Monroe’s biggest success here was simply allowing Rose to be Rose. The man is brimming with out-of-control hubris, thoroughly lacking in humility, and worse, a complete inability to recognize just how brash and obnoxious he comes off.

Another passage finds one of the many talking heads stating that the Rose situation was “baseball’s Watergate.” At first, I felt this was a bit too much hyperbole, but in retrospect, it was dead on point. Far more often than we might expect, small crimes become big ones because of denial. What’s the phrase? “Sometimes the cover-up is worse than the crime.”

“Rose” is a cautionary tale not only to athletes but to anyone with a high public profile doing things off and on the clock they know are wrong yet denying it when called out.

A perfect example of this occurred in the late ’90s when three baseball players — Barry Bonds, Mark McGuire, and Sammy Sosa, all of them previously medium-built men — bulked up with steroids and hit home runs with unusually high regularity.

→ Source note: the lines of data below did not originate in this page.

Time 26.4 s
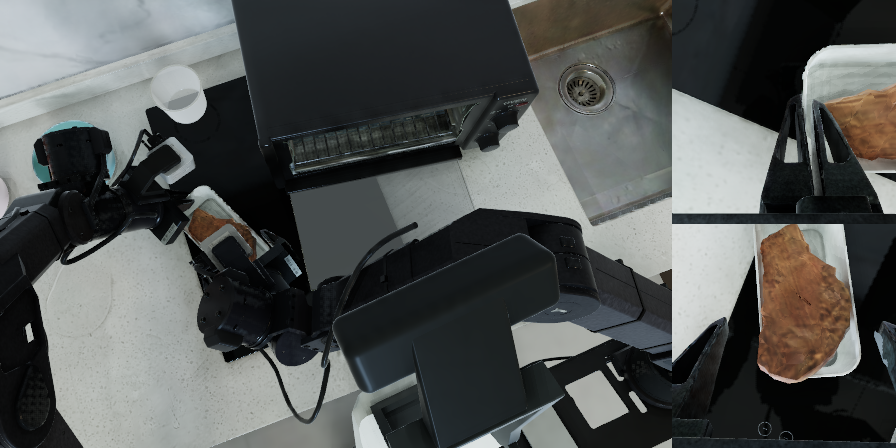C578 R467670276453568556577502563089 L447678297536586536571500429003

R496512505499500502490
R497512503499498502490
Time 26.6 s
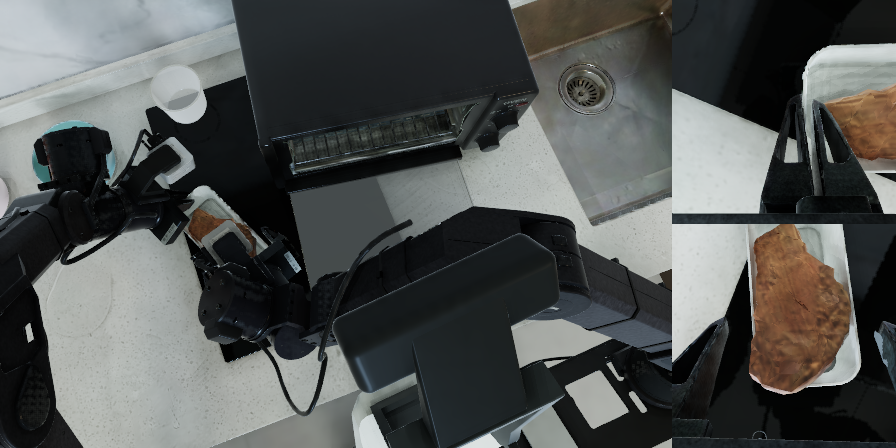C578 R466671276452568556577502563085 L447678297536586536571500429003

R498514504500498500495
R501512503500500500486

In the end, Rose felt his achievements on the baseball diamond and the adulation from his fan base were so great that they were more than enough to offset what some people believe to be a victimless crime. The rub here is that as a manager, Rose could make personnel changes that could easily sway the outcome of games and thus illegally change outcomes, just like the 1919 White Sox.

It’s refreshing to know that, at least twice, MLB did the right thing by valuing ethics and honor over finance and ego. When this happened to the humble Joe Jackson, who was guilty purely by association, it was sad. Having it happen to such a self-centered and contemptuous man such as Rose feels appropriately justified.

The series debuts on HBO Max on July 24.